Another reason for the passive view of the believer’s authority of binding and loosing during the time of the Reformation was the amillenial interpretation of the binding of Satan in Revelation 20. Amillennialists believe this Scripture means that Satan, the strong man, was bound by Christ’s life and death, and consequently, is bound in this present age. So while there may be some limited satanic activity, there is no great need for the exercise of binding and loosing since according to that theology he has already been bound.
A third factor was that seventeenth-century scholarship, such as John Lightfoot and others, began to interpret binding and loosing in the later rabbinic terms as forbidding and allowing, further watering down the supernatural dimension of the doctrine.

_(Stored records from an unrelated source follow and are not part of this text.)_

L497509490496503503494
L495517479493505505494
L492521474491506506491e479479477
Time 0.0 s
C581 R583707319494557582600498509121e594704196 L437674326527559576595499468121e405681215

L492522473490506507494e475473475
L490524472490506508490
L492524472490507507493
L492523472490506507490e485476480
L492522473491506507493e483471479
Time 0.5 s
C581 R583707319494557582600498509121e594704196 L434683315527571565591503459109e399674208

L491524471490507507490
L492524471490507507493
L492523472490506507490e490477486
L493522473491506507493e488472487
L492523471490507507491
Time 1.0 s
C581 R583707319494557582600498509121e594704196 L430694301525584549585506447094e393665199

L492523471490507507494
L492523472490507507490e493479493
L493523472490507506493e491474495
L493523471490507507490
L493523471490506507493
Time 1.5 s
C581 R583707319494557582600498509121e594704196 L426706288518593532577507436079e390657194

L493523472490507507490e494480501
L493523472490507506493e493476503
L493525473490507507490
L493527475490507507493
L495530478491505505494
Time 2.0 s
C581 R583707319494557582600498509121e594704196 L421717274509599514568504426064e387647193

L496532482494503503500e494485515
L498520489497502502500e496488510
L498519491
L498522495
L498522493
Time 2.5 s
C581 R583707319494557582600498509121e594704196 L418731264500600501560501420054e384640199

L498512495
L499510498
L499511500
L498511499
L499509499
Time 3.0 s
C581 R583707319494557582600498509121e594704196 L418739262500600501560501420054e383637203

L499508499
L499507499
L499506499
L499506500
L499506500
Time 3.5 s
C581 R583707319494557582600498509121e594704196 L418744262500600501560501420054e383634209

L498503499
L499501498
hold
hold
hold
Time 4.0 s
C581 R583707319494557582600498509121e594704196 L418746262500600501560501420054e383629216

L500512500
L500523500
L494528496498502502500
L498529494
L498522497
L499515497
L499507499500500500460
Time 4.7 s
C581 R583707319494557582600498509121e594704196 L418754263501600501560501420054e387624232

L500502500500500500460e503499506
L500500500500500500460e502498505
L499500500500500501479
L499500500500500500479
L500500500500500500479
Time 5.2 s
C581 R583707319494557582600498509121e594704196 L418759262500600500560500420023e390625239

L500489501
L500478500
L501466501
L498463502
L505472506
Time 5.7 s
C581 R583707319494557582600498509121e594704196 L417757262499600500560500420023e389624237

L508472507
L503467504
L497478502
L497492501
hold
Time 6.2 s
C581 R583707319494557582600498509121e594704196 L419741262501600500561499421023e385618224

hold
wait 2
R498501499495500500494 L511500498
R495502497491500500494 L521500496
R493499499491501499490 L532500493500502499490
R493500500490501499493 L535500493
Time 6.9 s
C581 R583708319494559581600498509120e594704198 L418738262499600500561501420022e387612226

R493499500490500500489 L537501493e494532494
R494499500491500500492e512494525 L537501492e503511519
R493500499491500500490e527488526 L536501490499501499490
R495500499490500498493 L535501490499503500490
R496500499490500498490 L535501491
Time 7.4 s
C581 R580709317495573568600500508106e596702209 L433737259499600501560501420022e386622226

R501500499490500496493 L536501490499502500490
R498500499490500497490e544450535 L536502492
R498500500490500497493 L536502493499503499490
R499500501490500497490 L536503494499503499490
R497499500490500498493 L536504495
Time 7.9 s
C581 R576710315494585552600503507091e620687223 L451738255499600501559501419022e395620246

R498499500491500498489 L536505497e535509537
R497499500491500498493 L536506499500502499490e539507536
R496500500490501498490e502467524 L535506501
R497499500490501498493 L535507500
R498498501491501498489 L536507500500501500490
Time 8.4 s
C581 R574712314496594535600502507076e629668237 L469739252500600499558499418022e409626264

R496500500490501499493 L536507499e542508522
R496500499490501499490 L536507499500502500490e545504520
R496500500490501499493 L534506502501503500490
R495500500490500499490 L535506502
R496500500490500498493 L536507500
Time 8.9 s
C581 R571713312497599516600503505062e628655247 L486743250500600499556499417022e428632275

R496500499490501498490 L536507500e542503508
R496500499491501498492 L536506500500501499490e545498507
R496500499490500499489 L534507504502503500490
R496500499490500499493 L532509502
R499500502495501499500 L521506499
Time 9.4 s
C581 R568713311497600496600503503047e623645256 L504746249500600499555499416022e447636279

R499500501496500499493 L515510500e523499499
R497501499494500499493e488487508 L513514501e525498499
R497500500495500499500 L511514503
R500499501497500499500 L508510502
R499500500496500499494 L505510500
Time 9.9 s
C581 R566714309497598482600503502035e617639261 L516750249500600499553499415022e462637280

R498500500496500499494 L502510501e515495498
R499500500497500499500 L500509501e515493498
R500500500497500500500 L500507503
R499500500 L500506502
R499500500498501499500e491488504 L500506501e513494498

It was not until late in the nineteenth century that scholars began to acknowledge the parallels with supernatural binding and loosing in Jewish and pagan literature.
Restoration of the Authority of Binding and Loosing
The foundation for this recovery was laid in the seventeenth and eighteenth centuries. Notably, Jacob Spener and the German Lutheran Pietist movement emphasized the recovery of the priesthood of the believer.The seventeenth century German mystic who impacted the Wesleys and Whitefield showed insight into the authority of the believer when he declared that we can take command over the unruly forces of our nature and “bind up our natural inclinations.” The Wesleyan Revival, influenced also by Pietism, and its descendants the Moravians, continued to bring about a greater awareness of the authority of the believer as Wesley himself engaged in exorcisms upon occasion when evil spirits manifested themselves.
PAUL L KING
(The rest of this well-researched document may be seen at http://awf.world/consult/the-restoration-of-the-doctrine-of-binding-and-loosing/ It is worth reading in full. It has a detailed bibliography. The present day Charismatic Movement and the earlier Pentecostal Movement have corrupted this doctrine. We need to understand that unless we are living holy lives, obedient to God’s will and submissive to the Holy Spirit, we cannot overcome Satan and his wicked devices. Yes, the believer can bind the strong man (Satan, his evil forces), but he himself must be ‘walking worthy of the Lord’ and ‘humbling himself under the mighty hand of God’. Furthermore, the New Testament church (i.e two or three gathered in His name’, Matt 18.18,19) has this authority. Denominationalism and individualism are strongly decried. The Pentecostals and Charismatics have made ‘binding and loosing’ (and ‘exorcism’) a kind of ‘technique’ (indulging in ‘showmanship’ and sensationalism); as a result the believer’s authority over Satan is lost (read Rom 16.20, Luke 10.19, etc). The Charismatic church and the denominational churches, having abandoned sound doctrine and complete reliance on the Bible, the Word of God, has been invaded by evil spirits. Less said about the apostate Roman Catholic church the better.